Четырнадцатилетним подростком поехал я однажды навестить родителя. Повез ему теплые вещи, продукты. Четыре дня ехал в теплушке. Три раза пересаживался с одного товарного поезда на другой. Война… Попав в незнакомый город, страшно растерялся. И было с чего: ночевать негде. Что делать, куда идти, где искать лагерь – не знаю. С расстройства зашел в какую-то пивнушку. Разговорился за кружечкой с местными работягами. Те помогли устроиться на ночлег и добраться до лагеря. Слава Богу, война еще через год кончилась и отца вскоре выпустили по амнистии.
Несмотря на тяжелое, полное лишений детство, Фрунзик не озлобился, а вырос ласковым и добрым. Во многом это заслуга Гюмри. Фрунзик вырос плоть от плоти Гюмри, напитался его «домашней» культурой и на молекулярном уровне унаследовал добродушие, жизнестойкость и природное чувство юмора его жителей. И, конечно же, актер стал таким благодаря своей матери Санам.
Санам Мкртчян
Санам
Когда брат был уже очень популярен, он приезжал домой, вставал под душ и звал маму. Она приходила и мыла его. Они вместе пели… Вот такая была музыка матери и сына.
Обычно родители больше холят и лелеют младшеньких. Санам же без памяти любила своего первенца. Словно пуповина связала их на всю жизнь. Это было то чувство родства человеческих душ, которое вернее родства биологического, кровного.
Женщина неграмотная, но умная, вникающая в суть вещей, Санам материнским чутьем угадывала – ее Фрунзик другой. Не такой, как все. Ее тревожила особая ранимость и незащищенность сына, его острый, эмоциональный отклик на, казалось бы, ничем не примечательные, обыденные жизненные ситуации (Санам не знала и не ведала, что на самом деле это лишь проявления тонкой духовной организации художника). Мать четырех детей, Санам постоянно была поглощена заботой и мыслями о старшем сыне – неумехе, худом, нескладном и совершенно беспомощном в быту. Младший Альберт – тот умел за себя постоять. За словом в карман не лез, если надо, мог пустить в ход кулаки, не раз заступаясь и за старшего брата, и за мать. Он спасал Санам от отцовских пьяных дебошей, и тот стал со временем побаиваться младшего сына. Фрунзик – совсем другое дело, мягкий, ранимый…

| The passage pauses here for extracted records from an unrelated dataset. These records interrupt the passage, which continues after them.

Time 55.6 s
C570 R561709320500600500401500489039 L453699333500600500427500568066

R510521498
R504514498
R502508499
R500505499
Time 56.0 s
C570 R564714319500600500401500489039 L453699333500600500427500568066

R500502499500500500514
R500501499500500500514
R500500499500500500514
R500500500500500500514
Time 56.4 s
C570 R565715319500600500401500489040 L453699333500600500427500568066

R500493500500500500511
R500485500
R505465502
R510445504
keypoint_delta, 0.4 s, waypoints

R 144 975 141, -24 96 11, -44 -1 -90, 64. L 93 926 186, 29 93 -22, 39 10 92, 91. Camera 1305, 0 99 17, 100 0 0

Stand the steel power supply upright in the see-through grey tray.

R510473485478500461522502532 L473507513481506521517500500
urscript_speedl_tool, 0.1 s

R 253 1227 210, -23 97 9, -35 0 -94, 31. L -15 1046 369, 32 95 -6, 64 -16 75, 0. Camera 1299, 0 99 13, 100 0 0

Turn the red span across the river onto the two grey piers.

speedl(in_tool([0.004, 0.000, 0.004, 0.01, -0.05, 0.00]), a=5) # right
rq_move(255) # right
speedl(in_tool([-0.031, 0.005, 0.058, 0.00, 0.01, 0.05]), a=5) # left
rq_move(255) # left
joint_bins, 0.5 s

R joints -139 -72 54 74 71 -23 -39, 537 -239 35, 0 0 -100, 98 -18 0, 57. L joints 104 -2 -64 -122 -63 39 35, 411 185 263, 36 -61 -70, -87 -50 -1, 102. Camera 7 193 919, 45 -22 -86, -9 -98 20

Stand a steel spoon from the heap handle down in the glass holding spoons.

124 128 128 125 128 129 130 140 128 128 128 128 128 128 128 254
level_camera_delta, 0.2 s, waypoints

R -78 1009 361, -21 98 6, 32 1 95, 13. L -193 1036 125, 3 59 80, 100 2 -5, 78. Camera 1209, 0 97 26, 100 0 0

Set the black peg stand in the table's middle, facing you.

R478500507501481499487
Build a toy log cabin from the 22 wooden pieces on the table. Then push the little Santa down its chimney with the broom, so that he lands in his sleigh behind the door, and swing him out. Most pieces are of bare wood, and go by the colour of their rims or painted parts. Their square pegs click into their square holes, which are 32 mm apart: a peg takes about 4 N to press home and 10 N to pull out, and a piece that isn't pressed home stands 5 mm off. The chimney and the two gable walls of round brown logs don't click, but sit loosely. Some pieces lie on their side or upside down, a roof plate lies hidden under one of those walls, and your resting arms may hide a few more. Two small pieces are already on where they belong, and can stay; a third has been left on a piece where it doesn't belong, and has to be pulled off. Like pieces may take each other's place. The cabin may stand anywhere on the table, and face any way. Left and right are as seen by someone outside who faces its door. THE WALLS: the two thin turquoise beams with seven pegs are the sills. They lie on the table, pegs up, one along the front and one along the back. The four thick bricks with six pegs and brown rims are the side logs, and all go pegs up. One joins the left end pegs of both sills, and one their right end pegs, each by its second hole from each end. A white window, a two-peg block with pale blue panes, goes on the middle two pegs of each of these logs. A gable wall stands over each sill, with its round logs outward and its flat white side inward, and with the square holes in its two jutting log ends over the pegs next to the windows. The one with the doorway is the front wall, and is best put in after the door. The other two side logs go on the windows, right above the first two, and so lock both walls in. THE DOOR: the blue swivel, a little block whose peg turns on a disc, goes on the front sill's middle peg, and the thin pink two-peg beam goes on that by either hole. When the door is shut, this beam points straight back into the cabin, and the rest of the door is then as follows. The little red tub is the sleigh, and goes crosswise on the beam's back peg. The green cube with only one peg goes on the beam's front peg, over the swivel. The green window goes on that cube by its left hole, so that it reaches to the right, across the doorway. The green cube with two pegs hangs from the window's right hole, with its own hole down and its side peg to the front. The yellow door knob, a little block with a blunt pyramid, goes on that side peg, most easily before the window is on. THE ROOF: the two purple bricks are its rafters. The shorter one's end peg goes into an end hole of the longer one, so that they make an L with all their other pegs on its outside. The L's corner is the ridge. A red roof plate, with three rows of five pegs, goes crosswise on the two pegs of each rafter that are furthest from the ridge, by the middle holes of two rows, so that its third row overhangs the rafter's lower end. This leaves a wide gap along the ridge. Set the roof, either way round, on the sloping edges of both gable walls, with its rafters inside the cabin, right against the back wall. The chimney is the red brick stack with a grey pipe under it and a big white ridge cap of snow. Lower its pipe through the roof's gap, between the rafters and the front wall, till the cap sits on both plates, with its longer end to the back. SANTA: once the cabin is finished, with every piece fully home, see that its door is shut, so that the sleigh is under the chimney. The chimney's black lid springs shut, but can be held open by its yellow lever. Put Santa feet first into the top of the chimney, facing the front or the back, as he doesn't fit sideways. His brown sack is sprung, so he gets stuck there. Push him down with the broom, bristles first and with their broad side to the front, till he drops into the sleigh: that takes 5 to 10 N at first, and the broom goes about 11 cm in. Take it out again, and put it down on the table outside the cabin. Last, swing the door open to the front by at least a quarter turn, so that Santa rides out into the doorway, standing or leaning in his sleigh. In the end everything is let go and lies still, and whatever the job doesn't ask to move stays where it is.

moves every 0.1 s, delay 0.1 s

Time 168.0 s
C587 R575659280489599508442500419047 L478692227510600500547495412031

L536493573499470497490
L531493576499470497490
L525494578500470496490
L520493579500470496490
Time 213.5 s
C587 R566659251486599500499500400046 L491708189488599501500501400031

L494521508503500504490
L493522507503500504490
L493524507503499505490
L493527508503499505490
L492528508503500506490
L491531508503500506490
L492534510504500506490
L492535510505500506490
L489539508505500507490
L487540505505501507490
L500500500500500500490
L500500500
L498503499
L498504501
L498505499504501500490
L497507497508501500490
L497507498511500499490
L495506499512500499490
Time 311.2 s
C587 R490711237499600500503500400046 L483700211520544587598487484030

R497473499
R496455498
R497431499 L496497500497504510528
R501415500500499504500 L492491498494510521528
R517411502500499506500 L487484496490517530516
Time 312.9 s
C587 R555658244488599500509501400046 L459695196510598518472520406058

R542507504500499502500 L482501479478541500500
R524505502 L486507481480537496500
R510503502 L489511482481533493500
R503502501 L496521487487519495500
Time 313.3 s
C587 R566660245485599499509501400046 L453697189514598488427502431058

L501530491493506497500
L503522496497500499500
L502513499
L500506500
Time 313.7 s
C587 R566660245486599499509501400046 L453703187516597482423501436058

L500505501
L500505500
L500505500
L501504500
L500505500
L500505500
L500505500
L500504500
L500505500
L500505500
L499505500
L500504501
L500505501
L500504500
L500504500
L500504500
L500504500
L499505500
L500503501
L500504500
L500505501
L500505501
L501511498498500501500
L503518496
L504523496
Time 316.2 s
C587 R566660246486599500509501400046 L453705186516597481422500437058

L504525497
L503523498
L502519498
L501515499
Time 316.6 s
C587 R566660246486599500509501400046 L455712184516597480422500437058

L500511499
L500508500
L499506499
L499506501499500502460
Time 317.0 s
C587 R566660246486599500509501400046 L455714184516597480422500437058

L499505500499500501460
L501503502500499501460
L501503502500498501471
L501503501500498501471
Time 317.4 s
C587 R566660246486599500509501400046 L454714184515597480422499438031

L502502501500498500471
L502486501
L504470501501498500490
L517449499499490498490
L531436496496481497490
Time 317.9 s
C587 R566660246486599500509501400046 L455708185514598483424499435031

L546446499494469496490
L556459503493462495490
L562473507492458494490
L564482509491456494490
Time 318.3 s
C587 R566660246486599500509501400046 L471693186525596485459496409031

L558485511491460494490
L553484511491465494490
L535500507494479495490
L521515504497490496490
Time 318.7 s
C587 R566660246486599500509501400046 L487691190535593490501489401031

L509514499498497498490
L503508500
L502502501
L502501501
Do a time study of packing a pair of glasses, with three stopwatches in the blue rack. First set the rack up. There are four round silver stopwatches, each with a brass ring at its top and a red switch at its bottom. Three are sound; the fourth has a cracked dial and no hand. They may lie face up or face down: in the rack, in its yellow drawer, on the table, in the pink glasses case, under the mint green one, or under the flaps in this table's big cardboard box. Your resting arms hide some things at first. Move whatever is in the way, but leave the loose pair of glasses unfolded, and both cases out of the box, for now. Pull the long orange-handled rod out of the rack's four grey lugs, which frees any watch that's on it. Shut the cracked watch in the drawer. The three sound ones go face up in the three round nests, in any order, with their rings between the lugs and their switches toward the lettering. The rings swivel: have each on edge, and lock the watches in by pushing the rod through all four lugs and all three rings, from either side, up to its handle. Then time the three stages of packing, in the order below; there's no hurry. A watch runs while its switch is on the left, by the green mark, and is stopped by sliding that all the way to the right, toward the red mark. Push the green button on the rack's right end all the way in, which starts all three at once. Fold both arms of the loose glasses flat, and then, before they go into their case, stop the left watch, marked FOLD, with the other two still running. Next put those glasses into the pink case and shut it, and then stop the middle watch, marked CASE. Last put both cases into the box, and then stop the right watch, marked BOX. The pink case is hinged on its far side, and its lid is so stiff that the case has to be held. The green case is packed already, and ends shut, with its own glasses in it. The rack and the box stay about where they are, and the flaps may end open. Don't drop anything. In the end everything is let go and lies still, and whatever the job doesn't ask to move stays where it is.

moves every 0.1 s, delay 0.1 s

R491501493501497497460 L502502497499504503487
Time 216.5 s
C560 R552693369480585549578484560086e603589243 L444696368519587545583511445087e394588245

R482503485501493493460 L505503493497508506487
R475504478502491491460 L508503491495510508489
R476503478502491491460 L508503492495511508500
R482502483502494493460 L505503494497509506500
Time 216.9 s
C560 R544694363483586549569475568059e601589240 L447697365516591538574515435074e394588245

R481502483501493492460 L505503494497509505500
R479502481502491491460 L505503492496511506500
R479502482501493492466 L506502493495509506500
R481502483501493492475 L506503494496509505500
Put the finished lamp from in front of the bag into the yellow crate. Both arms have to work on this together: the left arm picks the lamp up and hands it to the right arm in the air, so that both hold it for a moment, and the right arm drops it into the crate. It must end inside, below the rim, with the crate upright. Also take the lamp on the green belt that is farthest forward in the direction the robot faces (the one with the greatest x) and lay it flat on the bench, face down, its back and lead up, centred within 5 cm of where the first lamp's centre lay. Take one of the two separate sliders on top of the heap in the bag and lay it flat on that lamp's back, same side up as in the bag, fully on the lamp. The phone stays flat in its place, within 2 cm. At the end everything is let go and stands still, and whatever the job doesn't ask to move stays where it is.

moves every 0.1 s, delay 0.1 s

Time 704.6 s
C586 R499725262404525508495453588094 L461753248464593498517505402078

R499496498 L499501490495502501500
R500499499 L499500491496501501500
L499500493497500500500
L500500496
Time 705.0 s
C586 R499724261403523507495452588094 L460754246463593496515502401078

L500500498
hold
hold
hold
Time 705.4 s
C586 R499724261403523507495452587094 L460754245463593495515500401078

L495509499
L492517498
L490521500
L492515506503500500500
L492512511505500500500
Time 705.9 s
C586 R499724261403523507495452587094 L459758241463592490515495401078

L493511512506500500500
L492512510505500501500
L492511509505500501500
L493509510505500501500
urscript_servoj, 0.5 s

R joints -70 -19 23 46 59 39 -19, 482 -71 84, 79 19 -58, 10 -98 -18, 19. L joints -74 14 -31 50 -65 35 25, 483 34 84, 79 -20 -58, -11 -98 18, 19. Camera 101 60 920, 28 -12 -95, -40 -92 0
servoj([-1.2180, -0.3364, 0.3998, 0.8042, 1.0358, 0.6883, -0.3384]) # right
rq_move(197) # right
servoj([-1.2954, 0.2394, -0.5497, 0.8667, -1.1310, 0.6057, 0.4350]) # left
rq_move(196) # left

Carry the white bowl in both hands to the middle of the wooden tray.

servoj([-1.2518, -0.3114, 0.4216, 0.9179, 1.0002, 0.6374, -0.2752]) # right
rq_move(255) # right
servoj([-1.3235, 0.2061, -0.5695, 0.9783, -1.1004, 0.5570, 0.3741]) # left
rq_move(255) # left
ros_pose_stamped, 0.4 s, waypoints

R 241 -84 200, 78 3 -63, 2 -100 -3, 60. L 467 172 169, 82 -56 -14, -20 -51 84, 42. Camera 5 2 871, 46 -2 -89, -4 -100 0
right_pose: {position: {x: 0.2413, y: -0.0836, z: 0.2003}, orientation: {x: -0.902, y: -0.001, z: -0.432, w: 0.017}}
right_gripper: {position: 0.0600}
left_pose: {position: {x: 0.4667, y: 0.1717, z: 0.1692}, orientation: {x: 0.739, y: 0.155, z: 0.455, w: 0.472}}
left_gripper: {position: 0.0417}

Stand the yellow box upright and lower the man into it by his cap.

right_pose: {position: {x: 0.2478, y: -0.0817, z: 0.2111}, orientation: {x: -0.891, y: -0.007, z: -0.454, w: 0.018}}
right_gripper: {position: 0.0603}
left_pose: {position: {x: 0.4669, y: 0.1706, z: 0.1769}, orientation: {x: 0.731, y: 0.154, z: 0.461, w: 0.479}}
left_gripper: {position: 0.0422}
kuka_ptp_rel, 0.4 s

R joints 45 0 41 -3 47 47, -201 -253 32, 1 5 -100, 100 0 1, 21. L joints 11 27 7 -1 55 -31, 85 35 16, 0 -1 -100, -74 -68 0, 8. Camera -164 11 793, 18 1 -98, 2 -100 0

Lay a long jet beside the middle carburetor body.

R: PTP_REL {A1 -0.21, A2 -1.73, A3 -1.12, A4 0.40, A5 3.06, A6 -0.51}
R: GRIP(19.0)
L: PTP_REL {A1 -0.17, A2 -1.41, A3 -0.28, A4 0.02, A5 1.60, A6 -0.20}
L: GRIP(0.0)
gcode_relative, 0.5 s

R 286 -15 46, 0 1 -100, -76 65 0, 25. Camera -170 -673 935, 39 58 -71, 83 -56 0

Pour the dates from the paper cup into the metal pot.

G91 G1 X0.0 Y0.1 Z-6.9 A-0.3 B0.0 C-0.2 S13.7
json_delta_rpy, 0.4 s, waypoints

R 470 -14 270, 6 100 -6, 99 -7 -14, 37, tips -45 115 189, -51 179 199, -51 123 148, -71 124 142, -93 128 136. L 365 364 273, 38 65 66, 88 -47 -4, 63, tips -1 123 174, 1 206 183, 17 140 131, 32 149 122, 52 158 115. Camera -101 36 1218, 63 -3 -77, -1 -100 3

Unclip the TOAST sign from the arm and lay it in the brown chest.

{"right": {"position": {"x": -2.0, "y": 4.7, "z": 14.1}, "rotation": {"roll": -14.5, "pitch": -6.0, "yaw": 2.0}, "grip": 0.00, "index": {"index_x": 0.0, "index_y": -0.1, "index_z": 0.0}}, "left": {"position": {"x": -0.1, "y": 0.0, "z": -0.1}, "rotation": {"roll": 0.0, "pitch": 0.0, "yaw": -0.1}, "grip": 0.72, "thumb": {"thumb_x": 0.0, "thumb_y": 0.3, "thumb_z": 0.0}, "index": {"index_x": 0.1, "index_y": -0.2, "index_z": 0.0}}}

Остроумная, живая, быстрая как на задорную шутку, так и на сочувствие, на боль, Санам жила в постоянном, неутомимом порыве соорудить защиту Фрунзику: убаюкать его тревоги, вселить в него уверенность, поднять самооценку. И всю жизнь она разговаривала с сыном ласковыми уменьшительными словечками, как с маленьким ребенком.
Клуб текстильного комбината
Работая по дому, Санам постоянно что-то напевала, и эта ее привычка передалась сыну. Они часто пели вместе. Фрунзик очень любил петь. «Он просыпался с песней и засыпал с песней», – вспоминает Альберт Мкртчян.
Только Санам была посвящена в его сокровенную тайну – Фрунзик с детства писал стихи.
Мать знала много народных сказок, поговорок, прибауток, кучу домашних рецептов, была приветлива и общительна и, несмотря на постоянную нужду и тяжелый труд, никогда не сдавалась… Дом Мкртчянов был всегда открыт для всех нуждающихся в добром слове и совете. Фрунзику передалось материнское чувство юмора, ее острословие. Так же, как мать, он умел подмечать смешное и забавное в обыденной жизни. Как и она, актер жить не мог без шуток и розыгрышей.
Спектакли на балконе
Моя юность проходила в то время, когда вокруг было так мало ласки и любви. То, чего мне недоставало в жизни, я получал на сцене.
С самых малых лет Фрунзик проявил способность к рисованию. Он рисовал всё, что попадалось ему на глаза: кошек, собачек, осликов с ковровыми хурджинами5 на спине, стариков, в задумчивости сидящих на лавочке у пыльной дороги, заводские трубы…
Рисовал Фрунзик не по возрасту ловко, схватывая характерные детали. Когда стал взрослым, а потом уже и известным актером, начал рисовать шаржи и карикатуры, снайперски попадая в характер (кстати, самыми хлесткими, самыми острыми и беспощадными были карикатуры на собственную персону).
Отец был страшно горд, показывал всем рисунки сына: «Вот, поглядите, в моей семье растет художник!» Престижная профессия сына виделась ему своеобразным отыгрышем за собственную беспросветную жизнь неграмотного чернорабочего. Однако победили гены матери – артистичной, яркой, всю жизнь тайно мечтавшей о театре.